Harriet Haines aveva imparato a essere invisibile.
Dopo la morte di suo padre, un diplomatico americano che l’aveva cresciuta tra Parigi, Roma e Mosca, era rimasta quasi senza soldi e aveva trovato posto nella casa di uno zio a Manhattan. In cambio, aiutava la ricchissima cugina Clara con abiti, inviti e appuntamenti.
Quella sera Harriet accompagnò Clara a un elegante gala all’Halston Hotel.
Quando Mason Harrington entrò nella sala, tutti si voltarono.
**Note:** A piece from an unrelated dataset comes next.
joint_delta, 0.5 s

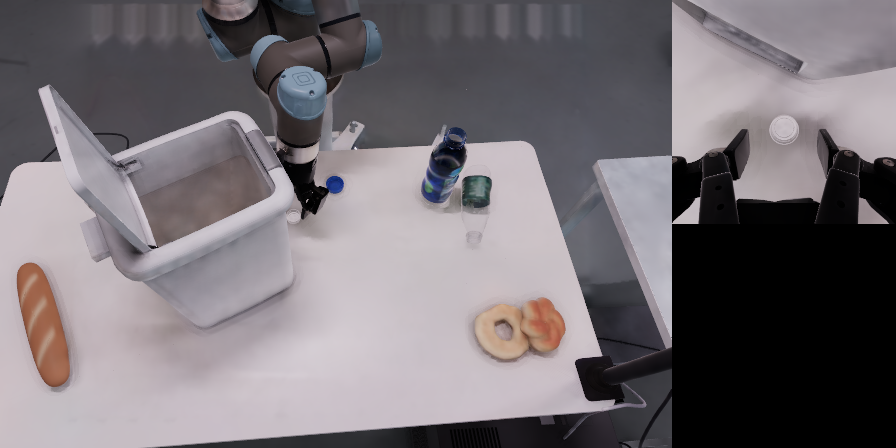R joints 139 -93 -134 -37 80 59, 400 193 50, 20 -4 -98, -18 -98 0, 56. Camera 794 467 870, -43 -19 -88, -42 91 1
A trentaquattro anni era uno degli uomini più ricchi e desiderati di New York.
Clara ne rimase immediatamente affascinata.
Mason, invece, sembrava soltanto annoiato.
Durante la conversazione con il suo amico Daniel, passò improvvisamente al francese, convinto che le due donne non potessero capirlo.
«Questa festa sembra un mercato del bestiame con lo champagne», disse.
Poi guardò Clara.
«Almeno lei è innocua. Bella, ricca e probabilmente incapace di avere un pensiero originale.»
Daniel cercò di fermarlo.
Mason rivolse allora lo sguardo verso Harriet, con il suo semplice vestito grigio e senza gioielli.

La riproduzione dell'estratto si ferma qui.